Am Donnerstag geht es wechselhaft und nasskalt weiter. Quellwolken bringen viele zum Teil kräftige Regen-, Schnee- und Graupelschauer. Vereinzelt entladen sich Gewitter. Nicht nur in den Mittelgebirgen und an den Alpen schneit es längere Zeit. Schnee und Glättegefahr gibt es bis in tiefe Lagen. Am wenigsten Schauer und etwas Sonne gibt es im Nordosten. Nur 0 bis 9 Grad werden erwartet. Der Wind weht mäßig bis frisch, in Böen frisch bis stark aus Nordwest bis Nord. An der Ostsee weht ein teils starker, in Böen stürmischer Wind.

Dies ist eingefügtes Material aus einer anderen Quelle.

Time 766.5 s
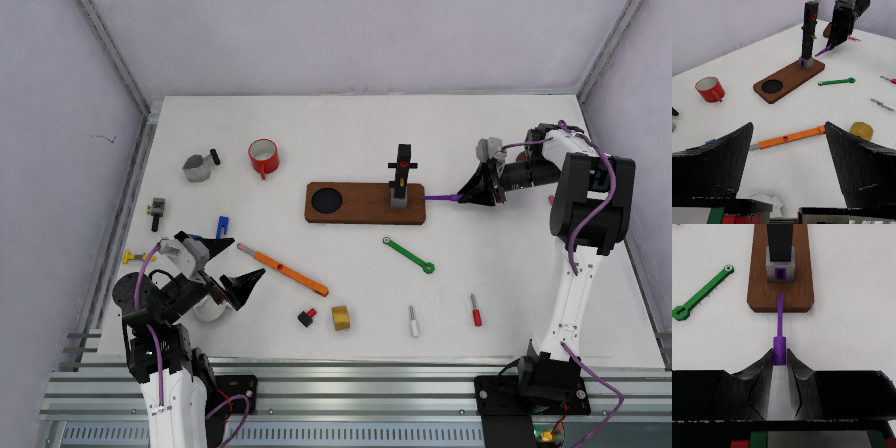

Am Freitag halten sich an den Alpen und in Niederbayern zunächst dichte Wolken mit mehr Schnee als Regen. Sonst wechseln sich Sonnenschein und Wolkenfelder ab, und es gibt nur vereinzelt Regen-, Schnee- oder Graupelschauer. Mit Höchsttemperaturen zwischen 1 und 9 Grad bleibt es ungemütlich kalt. Dazu weht ein schwacher bis mäßiger, an der Küste und im Nordwesten frischer Wind aus Südwest bis Nordwest.

Am Samstag überwiegen in der Nord- und Westhälfte Deutschlands dichte Wolkenfelder. Sie bringen zeitweise Regen, auf den Höhen auch Graupelschauer oder Schneeregen, und ziehen mit Schauern ostwärts. Nur an den Alpen und im Südosten zeigt sich anfangs noch die Sonne. Die Temperaturen bewegen sich am Nachmittag zwischen maximal 3 und 11 Grad. Es weht ein schwacher bis mäßiger, an der Küste auch frischer Wind aus südwestlichen bis nordwestlichen Richtungen.